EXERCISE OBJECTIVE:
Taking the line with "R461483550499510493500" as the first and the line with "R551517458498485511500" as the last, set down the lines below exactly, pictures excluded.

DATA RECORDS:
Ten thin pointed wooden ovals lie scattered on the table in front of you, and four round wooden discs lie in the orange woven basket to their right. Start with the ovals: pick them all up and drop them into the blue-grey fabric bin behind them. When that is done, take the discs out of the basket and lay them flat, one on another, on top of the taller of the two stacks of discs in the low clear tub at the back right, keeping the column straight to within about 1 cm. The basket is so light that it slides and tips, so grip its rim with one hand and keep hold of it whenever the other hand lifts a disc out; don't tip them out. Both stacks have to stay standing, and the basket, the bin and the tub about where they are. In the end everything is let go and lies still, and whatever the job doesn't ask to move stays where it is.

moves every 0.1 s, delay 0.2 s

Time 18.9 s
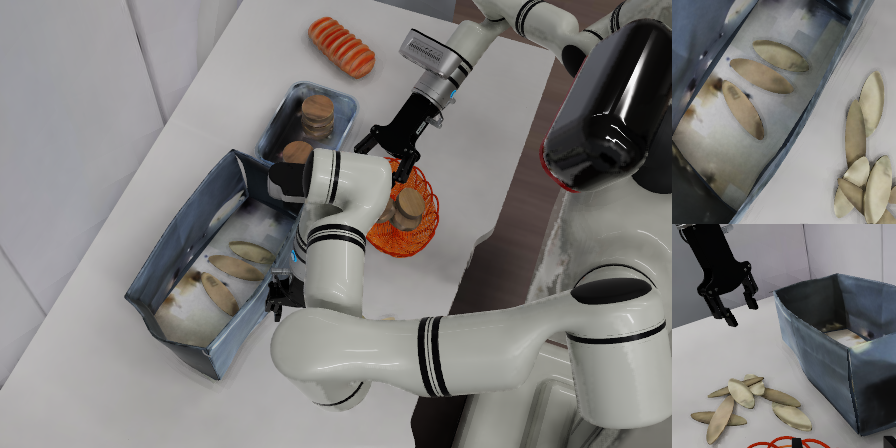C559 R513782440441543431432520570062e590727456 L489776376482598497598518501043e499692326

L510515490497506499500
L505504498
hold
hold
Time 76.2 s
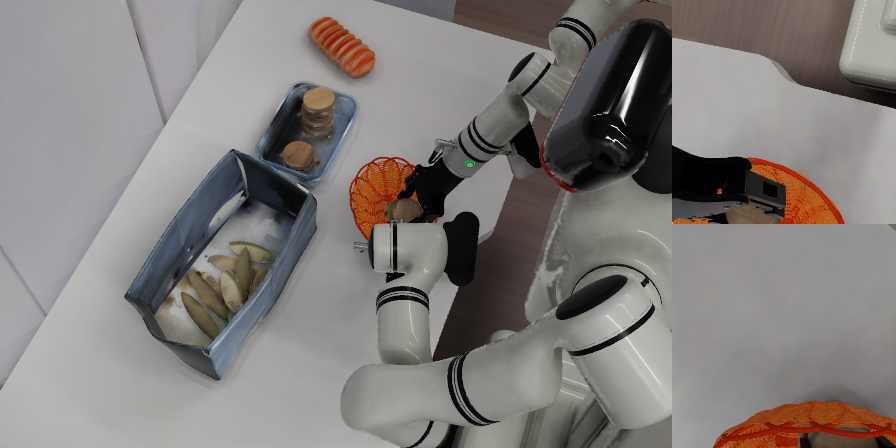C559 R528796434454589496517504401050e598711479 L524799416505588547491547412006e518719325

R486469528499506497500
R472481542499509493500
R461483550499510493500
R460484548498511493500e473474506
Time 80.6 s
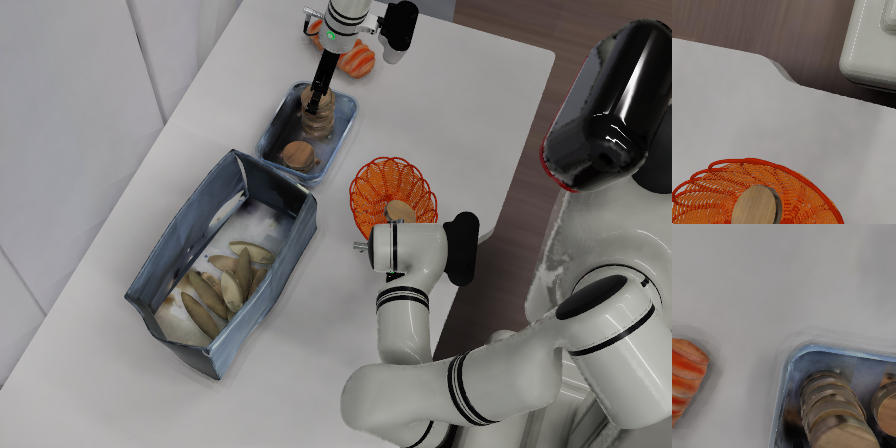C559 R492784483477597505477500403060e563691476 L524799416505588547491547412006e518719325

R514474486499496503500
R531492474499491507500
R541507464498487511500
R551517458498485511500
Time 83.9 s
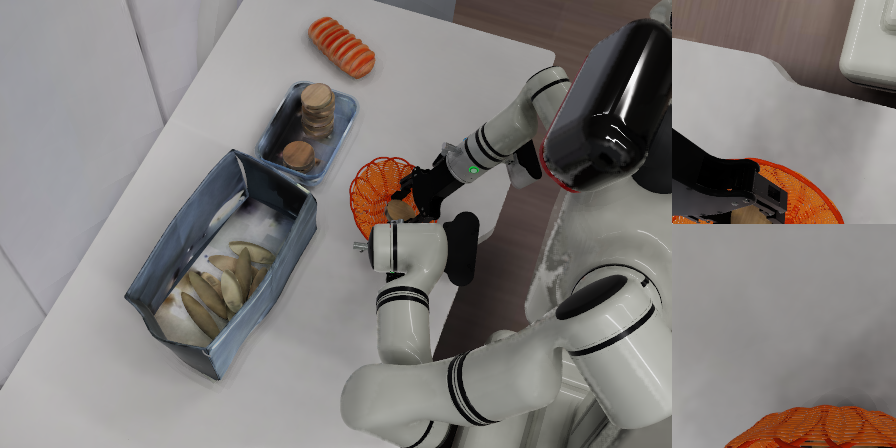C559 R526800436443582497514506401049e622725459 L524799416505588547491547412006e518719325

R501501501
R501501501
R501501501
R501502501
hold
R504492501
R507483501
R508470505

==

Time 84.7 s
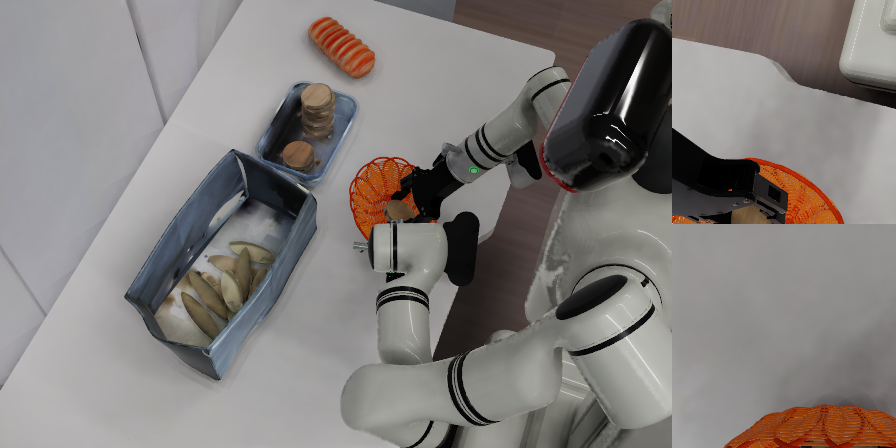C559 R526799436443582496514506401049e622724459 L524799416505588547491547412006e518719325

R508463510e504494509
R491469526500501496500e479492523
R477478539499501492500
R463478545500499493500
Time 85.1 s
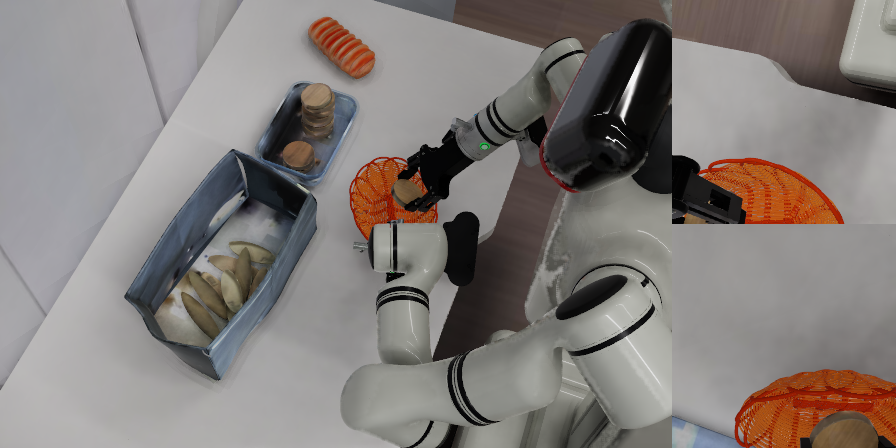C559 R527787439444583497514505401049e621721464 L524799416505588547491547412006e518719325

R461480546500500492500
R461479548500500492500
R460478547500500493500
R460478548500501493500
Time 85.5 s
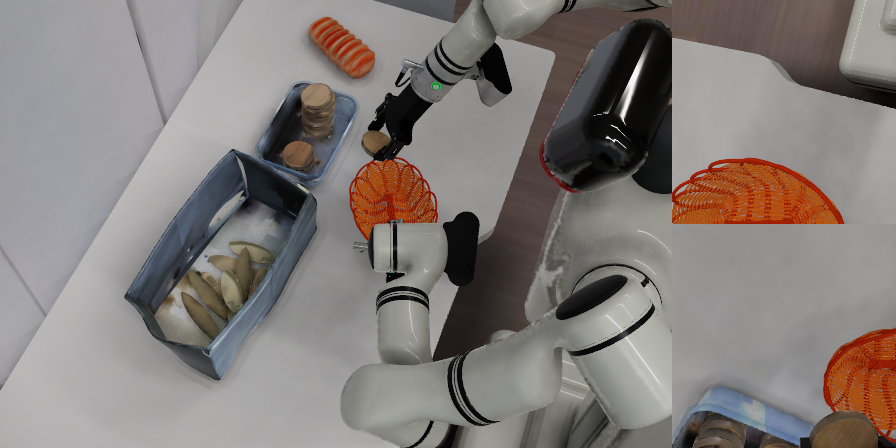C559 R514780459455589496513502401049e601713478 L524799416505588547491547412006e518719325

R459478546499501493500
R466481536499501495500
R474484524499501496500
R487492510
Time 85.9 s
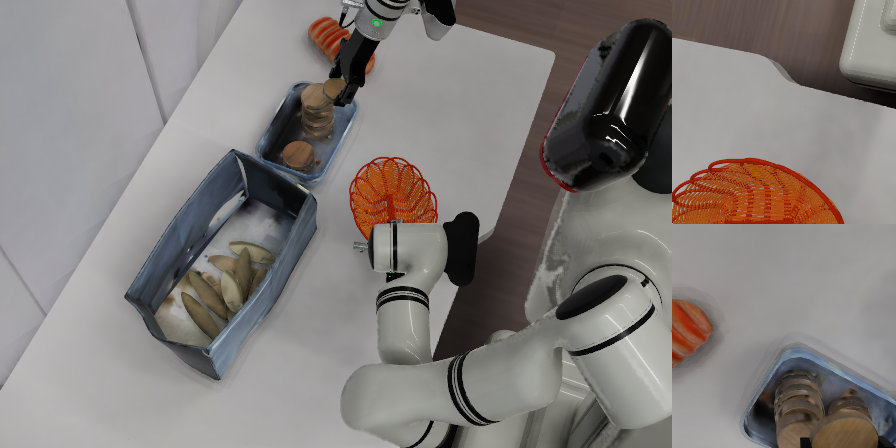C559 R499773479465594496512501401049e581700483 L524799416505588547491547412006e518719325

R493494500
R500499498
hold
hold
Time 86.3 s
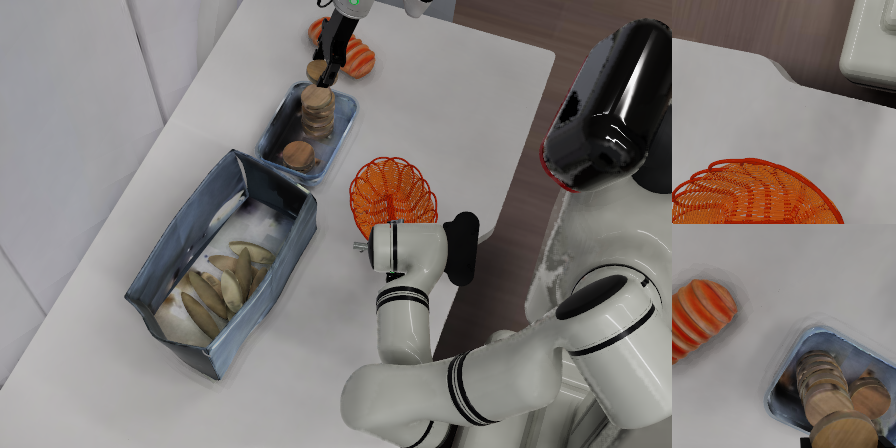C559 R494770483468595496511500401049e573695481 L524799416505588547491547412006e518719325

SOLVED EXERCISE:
R461483550499510493500
R460484548498511493500e473474506
Time 80.6 s
C559 R492784483477597505477500403060e563691476 L524799416505588547491547412006e518719325

R514474486499496503500
R531492474499491507500
R541507464498487511500
R551517458498485511500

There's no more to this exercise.